Integrate with link‑health checks or automation (for example, Nornir/Ansible) that adjusts route distance when ISP A is unhealthy.


6. Step 3 – Internal / Transit Routing

From the core network’s perspective, Fortigate is the edge firewall + default gateway to the internet.

Common patterns:

  • Core VLAN gateways live on Proxmox (see Evidence 1).
  • Routers (CSR/VyOS) sit behind Fortigate on a transit VLAN.
  • Fortigate’s inside interface (port4) is the default route for those routers.

Example:

config firewall policy
  edit 100
    set name "inside-to-internet"
    set srcintf "port4"
    set dstintf "sdwan"        # or "port2"/"port3"
    set srcaddr "all"
    set dstaddr "all"
    set action accept
    set schedule "always"
    set service "ALL"
    set nat enable
  next
end

This is the Fortigate equivalent of pfSense’s LAN → WAN rule plus outbound NAT.


7. Step 4 – IPsec / VPN to Cloud

The exact configuration will depend on whether you are integrating with:

  • Azure VPN Gateway (primary hub; see ADR‑0109).
  • GCP VPN / NCC spokes.
  • CSR/VyOS acting as cloud routers.

The pattern is the same:

  1. Define Phase 1 with correct peer, encryption, and interface (often sdwan or a specific wanX).
  2. Define Phase 2 selectors (on‑prem prefixes ↔ cloud prefixes).
  3. Link IPsec interface into routing:
config router static
  edit 50
    set dst 10.250.0.0/16
    set device "FGT-AZURE-IPSEC"
  next
end
  1. Create firewall policies to allow traffic from inside/transit VLANs to the IPsec interface.

Cross‑check these flows with Wireshark (on a mirrored port or using Fortigate capture exports) to validate encryption domains and failover behaviour.


8. Step 5 – Logging, Monitoring & Wireshark

To keep observability aligned with the wider HybridOps platform:

  1. Syslog / Log forwarding

  2. Configure Fortigate to send logs to your central logging stack (for example, Loki or ELK).

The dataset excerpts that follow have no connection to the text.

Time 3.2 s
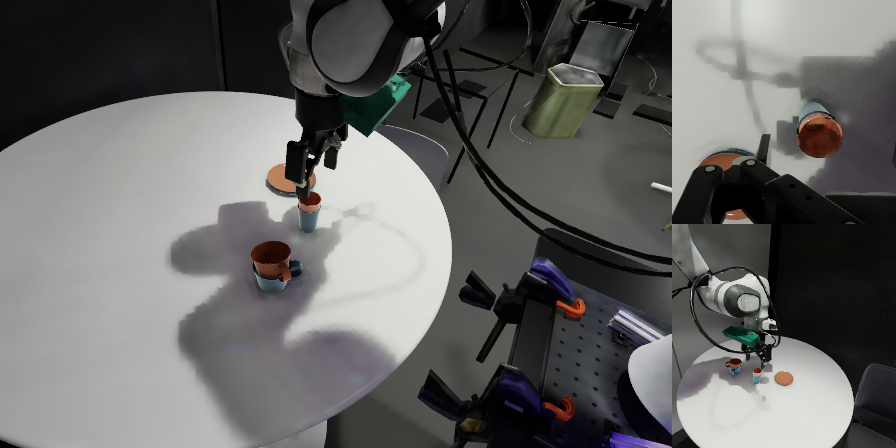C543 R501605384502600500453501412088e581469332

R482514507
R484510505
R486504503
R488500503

  3. Use a dedicated log host in the observability VLAN (11).

  4. SNMP / Metrics

  5. Enable SNMP for interface counters, CPU/memory, and VPN states.

  6. Scrape via a Prometheus exporter compatible with Fortigate (or SNMP bridge).

  7. Packet Captures

  8. Use Fortigate’s diagnose sniffer packet for quick CLI-level checks.

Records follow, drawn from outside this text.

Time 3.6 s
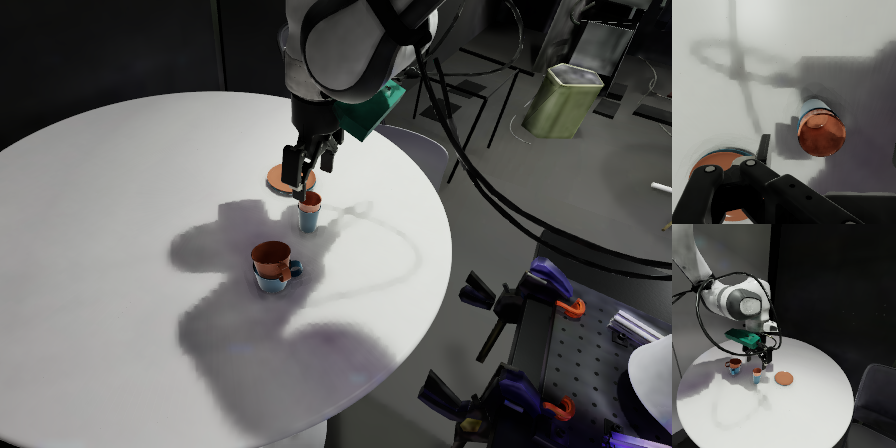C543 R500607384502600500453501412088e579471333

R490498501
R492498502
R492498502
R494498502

  9. Export .pcap files and open them in Wireshark to inspect:
    • Dual-ISP failover (flows move from wan1 to wan2).
    • Cloud VPN establishment and traffic patterns.

9. Validation Checklist

Use this as a quick smoke test after changes:

  • [ ] Fortigate reachable on management IP from VLAN 10.
  • [ ] Internet access works from a test host behind Fortigate.
  • [ ] Traffic prefers ISP A under normal conditions.
  • [ ] When ISP A is disabled, traffic fails over to ISP B within an acceptable time window.
  • [ ] IPsec tunnel(s) come up and pass traffic to Azure/GCP as expected.
  • [ ] Logs appear in the observability stack; interface metrics are visible in Grafana.
  • [ ] Packet captures match the intended paths (correct source/destination, correct ISP, correct encryption domains).